Die Initiative "Point Projekt" will den Frauen auf diese Weise helfen, das Geschehene zu begreifen. Der Bedarf an Hilfe ist groß: Jede dritte (akzeptierte) Schwangerschaft endet mit einer Fehl- oder Totgeburt. Demnach erlebt jede vierte Frau zumindest einmal im Laufe ihres Lebens, dass eine Schwangerschaft nicht mit der Geburt eines lebensfähigen Kindes endet.

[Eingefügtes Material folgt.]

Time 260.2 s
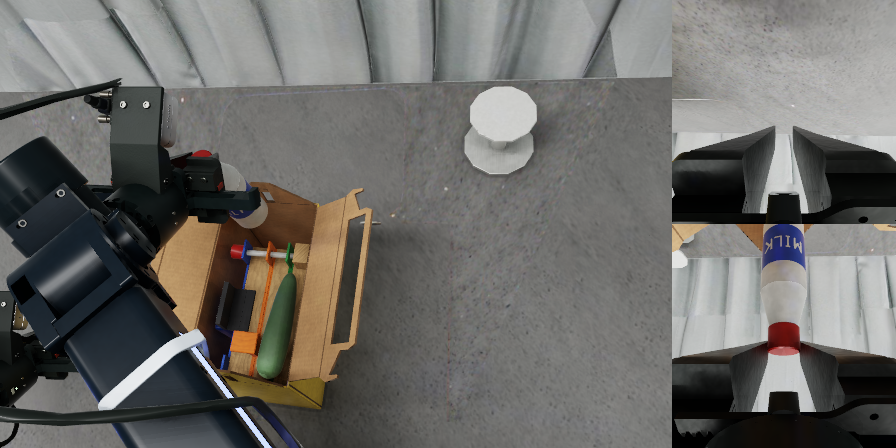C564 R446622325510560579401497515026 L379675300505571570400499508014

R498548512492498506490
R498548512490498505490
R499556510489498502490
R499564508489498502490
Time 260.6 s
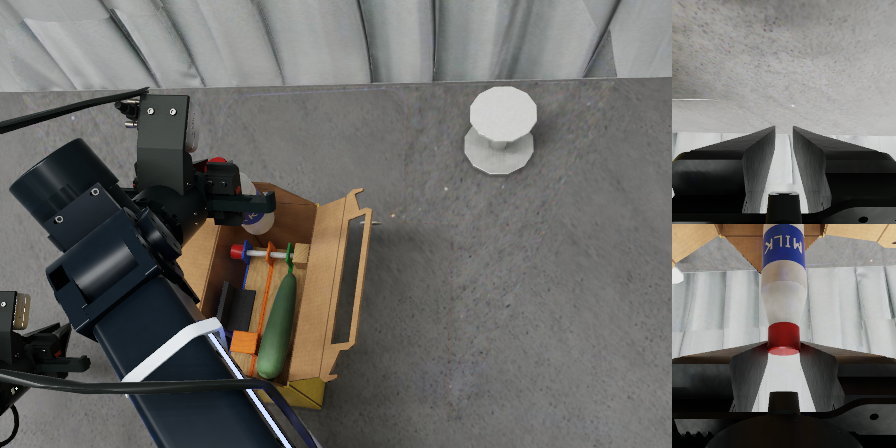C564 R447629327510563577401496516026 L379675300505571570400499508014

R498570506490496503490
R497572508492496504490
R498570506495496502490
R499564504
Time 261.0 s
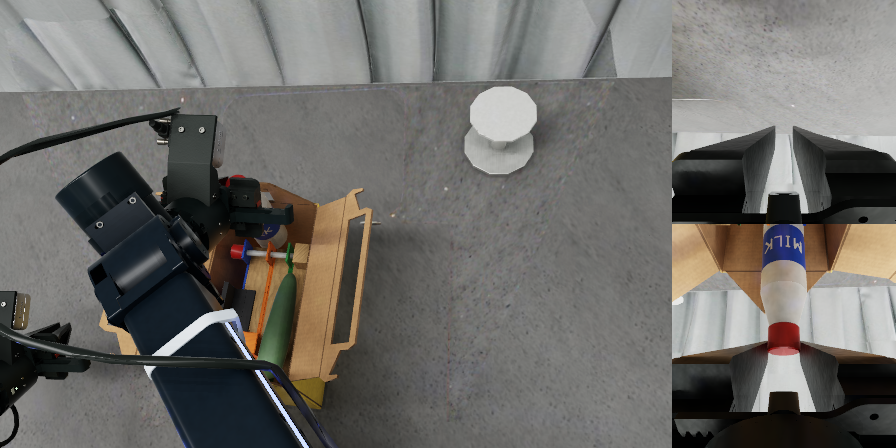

Was genau ist jedoch unter diesen Begriffen zu verstehen? Das österreichische Hebammengesetz von 1994 bricht Licht ins Dunkel: Ist bei einer "Leibesfrucht" auch nur ein Lebenszeichen zu erkennen (etwa Atmung, Herzschlag, Pulsation der Nabelschnur oder Muskelbewegung), spricht man von "Lebendgeburt". Ist dies nicht der Fall, unterscheidet das Gesetz je nach Geburtsgewicht zwischen "Fehlgeburt" (unter 500 Gramm) und "Totgeburt" (über 500 Gramm), wobei dieser Grenzbereich zwischen der 23. bis 25. Schwangerschaftswoche liegt.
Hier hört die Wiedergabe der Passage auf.